Posted by Stadium Rat
Metairie
Member since Jul 2004
10063 posts
Posted on 10/20/25 at 11:01 am to
This recipe is from the HornFans recipe collection, which may have been the inspiration for our own F&DB collection.

Barnburners Lively Salsa

This recipe has been worshipped by friends and family on a near-universal basis. The most important thing of all here is that all the ingredients (other than the canned tomatoes) must be fresh, and I mean FRESH!!

4 one-pound cans of diced tomatoes
1 "bunch" of green onions finely chopped
1 cucumber, peeled, seeded, and diced
2 diced bell peppers (or other sweet peppers)
1 "bunch" of cilantro, finely chopped (and I mean FINELY chopped, no long stems remaining AT ALL, nobody wants a stem in their mouth).
1 garlic clove, minced.
The juice of 2 fresh limes or lemons.
Hot sauce to taste (optional).

Chop it up. Mix it up, and let it stand in the fridge for awhile. Then serve. Do not cook this recipe. Make it when you expect it to be eaten within 48-72 hours.

MOST IMPORTANT -- Use FRESH cilantro. That's critical. Dried cilantro will NOT do. Buy fresh cilantro and take the time to chop it up and chop it up fine so that it dominates every bite of the salsa. I cannot begin to tell you how important this is. If you don't have the time to prepare it with fresh cilantro then don't even start to make the recipe at all. FRESH cilantro really is the make-or-break ingredient.

Also, do not doubt the value of the fresh, diced cucumber. I know it's not a traditional salsa ingredient. Use it once and you'll understand why I put it in. The fresh cucumber adds extra liveliness to an already lively recipe. Once you try it you'll know what I mean. This recipe is all about lively, fresh flavor.

Posted by tiggerfan02 2021
HSV
Member since Jan 2021
3841 posts
Posted on 10/20/25 at 11:06 am to
quote:

Best suggestion is don’t use the poblano in salsa.


Why not?
Posted by andwesway
Zachary, LA
Member since Jun 2016
2663 posts
Posted on 10/20/25 at 11:45 am to
quote:

Chuy’s salsa recipe


This shite is good, but could this person have picked a worse picture to go along with the recipe?
Posted by diat150
Louisiana
Member since Jun 2005
47056 posts
Posted on 10/20/25 at 3:39 pm to
quote:

This shite is good, but could this person have picked a worse picture to go along with the recipe?


looks pretty spot on, except a little more watery. I have never eaten better salsa from a restaurant than chuys.
Posted by PerplenGold
TX
Member since Nov 2021
2205 posts
Posted on 10/20/25 at 3:58 pm to
My SIL has a really simple one that tastes great. Restaurant like.
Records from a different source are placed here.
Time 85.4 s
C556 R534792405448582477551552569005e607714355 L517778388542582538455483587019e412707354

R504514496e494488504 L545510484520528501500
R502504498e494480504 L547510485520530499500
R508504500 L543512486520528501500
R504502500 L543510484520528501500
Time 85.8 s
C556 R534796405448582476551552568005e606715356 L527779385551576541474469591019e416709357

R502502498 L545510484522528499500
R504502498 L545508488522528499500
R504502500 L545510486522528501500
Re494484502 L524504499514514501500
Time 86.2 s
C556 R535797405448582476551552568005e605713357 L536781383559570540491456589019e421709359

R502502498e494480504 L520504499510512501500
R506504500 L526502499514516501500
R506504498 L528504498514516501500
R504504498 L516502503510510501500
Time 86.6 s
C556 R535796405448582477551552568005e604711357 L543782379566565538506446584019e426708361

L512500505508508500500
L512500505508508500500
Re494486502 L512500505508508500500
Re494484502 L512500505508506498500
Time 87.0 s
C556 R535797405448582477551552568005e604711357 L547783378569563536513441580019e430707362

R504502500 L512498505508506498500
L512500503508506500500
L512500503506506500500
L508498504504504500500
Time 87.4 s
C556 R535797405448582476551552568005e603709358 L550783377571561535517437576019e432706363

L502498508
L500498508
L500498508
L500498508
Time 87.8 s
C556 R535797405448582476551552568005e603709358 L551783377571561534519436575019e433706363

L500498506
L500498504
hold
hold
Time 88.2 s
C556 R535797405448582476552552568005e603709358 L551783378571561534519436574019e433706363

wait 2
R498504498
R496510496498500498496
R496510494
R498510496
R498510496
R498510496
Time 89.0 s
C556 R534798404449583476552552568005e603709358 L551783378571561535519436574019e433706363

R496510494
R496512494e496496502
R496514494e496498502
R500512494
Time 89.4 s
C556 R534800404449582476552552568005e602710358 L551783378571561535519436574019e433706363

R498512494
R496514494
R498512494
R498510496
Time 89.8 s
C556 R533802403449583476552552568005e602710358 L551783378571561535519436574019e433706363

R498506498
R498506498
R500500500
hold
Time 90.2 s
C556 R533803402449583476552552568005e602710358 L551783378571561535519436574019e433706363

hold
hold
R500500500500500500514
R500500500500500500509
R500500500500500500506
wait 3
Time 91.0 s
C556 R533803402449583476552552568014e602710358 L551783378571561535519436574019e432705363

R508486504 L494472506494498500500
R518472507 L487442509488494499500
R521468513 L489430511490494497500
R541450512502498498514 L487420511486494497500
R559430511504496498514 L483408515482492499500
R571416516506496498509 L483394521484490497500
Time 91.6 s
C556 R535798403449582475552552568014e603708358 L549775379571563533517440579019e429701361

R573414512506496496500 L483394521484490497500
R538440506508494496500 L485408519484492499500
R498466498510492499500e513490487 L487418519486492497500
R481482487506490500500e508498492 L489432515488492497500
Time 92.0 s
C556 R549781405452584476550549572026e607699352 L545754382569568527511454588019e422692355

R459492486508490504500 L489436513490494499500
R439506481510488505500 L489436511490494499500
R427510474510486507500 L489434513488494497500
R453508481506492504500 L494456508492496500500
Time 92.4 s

- 28oz can tomatoes, diced is fine
- Couple jalapeños depending on how spicy they are
- bunch of cilantro to taste
- 2 or 3 squeezed limes depending on juicy they are
- garlic powder, cumin (not much) & black pepper and salt

Dump it all in a food processor and give it a whirl until however smooth you like it. Add more spices or lime if necessary.
Posted by TX_Tiger23
Seabrook, Texas
Member since Aug 2013
107 posts
Posted on 10/20/25 at 7:44 pm to
You would want to roast it to get the skin off because it’s tough if not. And I just think there are better uses for poblanos. I’d much rather have them stuffed or make a poblano cream sauce over chicken. It’s kind of the same reason I wouldn’t use a bell pepper in salsa.